Use the image to answer the question.
An illustration shows a hexagonal prism with the label Choosy Cheesy on the top surface. The height of the hexagonal prism is 8 centimeters. The two longer parallel sides of the hexagonal prism each measure 30 centimeters in length. One end of the prism is marked with a dashed line measuring 15 centimeters across, joining the two opposite vertices of the parallel edges, forming a triangular prism with a perpendicular measure of 8 centimeters.
A sample of gourmet cheeses came in this box. What is the volume of the box?
(1 point)
cm3
wrong how da hell did you get that big of a number
I apologize for the mistake. Let's correct it.
The volume of the hexagonal prism can be calculated by finding the area of the hexagonal base and multiplying it by the height of the prism.

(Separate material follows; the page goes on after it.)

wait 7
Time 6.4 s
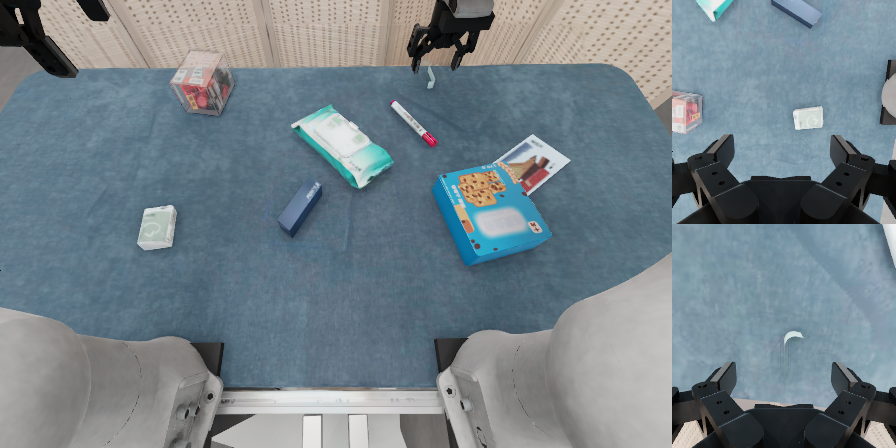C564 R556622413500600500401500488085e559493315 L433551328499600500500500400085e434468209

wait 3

The formula for the area of a regular hexagon is: Area = (3√3 * side length^2) / 2
Given that the side length of the hexagon is 30 cm, we can calculate the area of the hexagonal base:
Area = (3√3 * 30^2) / 2
Area = (3√3 * 900) / 2
Area = (2598.076) / 2
Area ≈ 1299.038 cm^2
Now, we multiply the area of the hexagon by the height of the hexagonal prism (8 cm) to find the volume:
Volume = 1299.038 cm^2 * 8 cm
Volume ≈ 10392.3 cm^3
Therefore, the correct volume of the box is approximately 10392.3 cm^3.
still wrong
Apologies for the mistake in the previous calculations. Let's correct it.
The given hexagonal prism consists of a hexagonal base with sides of length 30 cm and height 8 cm.
To find the volume of the hexagonal prism, we need to first calculate the area of the hexagonal base using the formula:
Area = (3√3 * side length^2) / 2
Plugging in the values:
Area = (3√3 * 30^2) / 2
Area = (3√3 * 900) / 2
Area = (2700√3) / 2
Area = 1350√3 cm^2
Now, to find the volume of the hexagonal prism, we multiply the area of the base by the height:
Volume = 1350√3 cm^2 * 8 cm
Volume = 10800√3 cm^3
Using a calculator to find the approximate value:
Volume ≈ 18693.96 cm^3
Therefore, the correct volume of the box is approximately 18693.96 cm^3.
The volume of the hexagonal prism can be calculated by finding the area of the hexagonal base and multiplying it by the height of the prism.
The area of a regular hexagon can be calculated using the formula: Area = (3√3 * side length^2) / 2
In this case, the side length of the hexagon is 30 cm. So, the area of the hexagon is:
Area = (3√3 * 30^2) / 2
Area = (3√3 * 900) / 2
Area = (2598.76) / 2
Area = 1299.38 cm^2
Now, multiplying the area of the hexagon by the height of the hexagonal prism (8 cm), we get the volume of the prism:
Volume = 1299.38 cm^2 * 8 cm
Volume = 10394.4 cm3
Therefore, the volume of the box is 10394.4 cm3.